The Lumineers – Live in the U.K.

Restrained is not an adjective you could use about The Lumineers...
The Lumineers : Live

The Lumineers : Live

Albert HallThe Albert Hall. But not that Albert Hall. This one is in Manchester and it’s a small miracle of Late Victorian gothic baroque. It was closed up and forgotten about for thirty years until being reopened in 2011. It’s a huge pit of a place, with a superb three quarter balcony and just dilapidated enough to feel like you’re in touch with history. Getting to the toilets involves a huge trek through a subterranean maze, in corridors lined with those creamy ceramic tiles that have a curved profile in the corners. It’s like changing tube lines. The stage is bow fronted with a large overhang at the front, which makes navigating the pit pretty tricky but fortunately the edge is marked out in white tape like in Tomb Raider.

First up on Tuesday, April 19th was Canadian singer songwriter Andy Shauf, who plays a deliberately restrained set to an already packed house on a stage drenched in blood red light, which suited his mixture of wistful fragments of poetry and disarmingly humdrum accidental murder ballads, and while his live performance lacked some of the counter intuitive jazz embellishment that make his album The Bearer of Bad News such a riveting listen, it’s still clear that Shauf is someone to watch for the future. Which doesn’t necessarily mean the distant future because his new album, The Party, arrives on May 20th.

Wesley SchultzRestrained is not an adjective you could use about The Lumineers. Their set is part hootenanny, part sing-along, part revivalist prayer meeting, and all a big ‘come as you are’ party at someone’s very large house. It’s relaxed and joyful and sharp as a nail and the band are clearly having a great time.

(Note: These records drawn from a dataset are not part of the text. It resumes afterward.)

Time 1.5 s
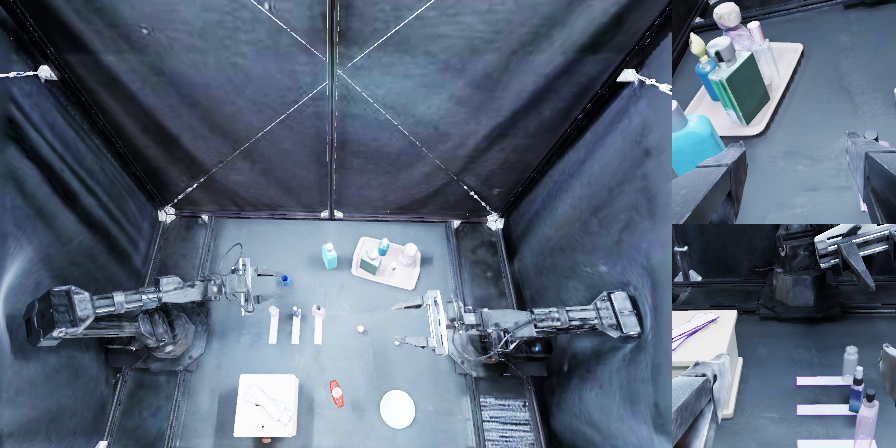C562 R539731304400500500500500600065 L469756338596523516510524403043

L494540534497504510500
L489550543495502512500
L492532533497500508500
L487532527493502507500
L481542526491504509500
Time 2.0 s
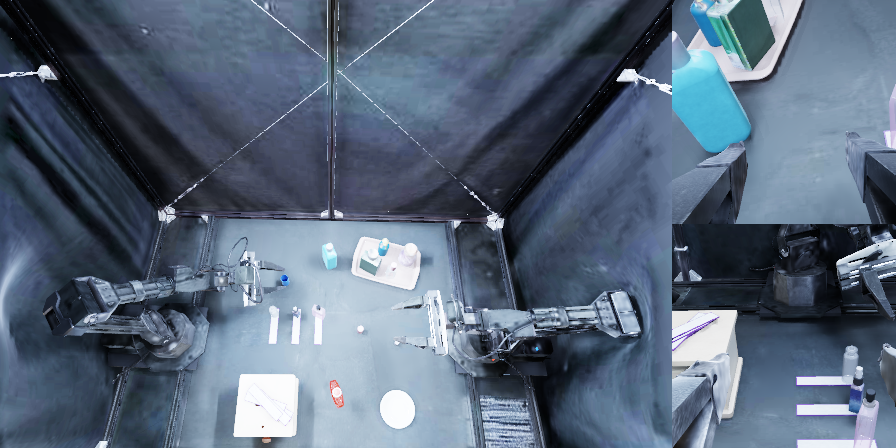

They’re helped by their relationship with their audience, which has the kind of warmth that you expect at gigs by people who have been around a lot longer than The Lumineers. They seem to have engendered the same kind of affection that you expect at a Springsteen gig; it’s almost tangible. I don’t think I’ve ever been at a show where all of the audience knew all of the words to all of the songs before. The sing-along started right from the opening “Sleep On the Floor”, and kept going until the end of the show, only going quiet when the house lights went on so the band can conduct an a-cappella audience version of “Ain’t Nobody’s Problem”. Suddenly everybody gets self-conscious. That’s audiences for you.

Neyla PekarekUsually at this point I’d pick some highlights, but this night it was all good. “Hey Ho” arrives earlier than expected, as did “Cleopatra”, “Classy Girls” & “Ophelia”, and with other bands you might expect so many big songs so early to lead to problems later on, but it didn’t. The Lumineers have enough quality material to keep things running just nicely and the band is flexible enough to change formats to keep things interesting throughout. Wesley Schultz was ever present, his voice as honey toned and emotional live as it is on the band’s studio work, complemented by the colours added by Jeremiah Fraites’ percussion and Neyla Pekarek’s cello.

After the show people were singing “Hey Ho” in the street and if this performance is anything to go by, I’d expect The Lumineers’ next visit to Manchester to bring them to The Arena just up the road, and I shall be able to tell people that I saw them when they were still playing interesting and slightly dilapidated Victorian chapels. I shall be a bit smug.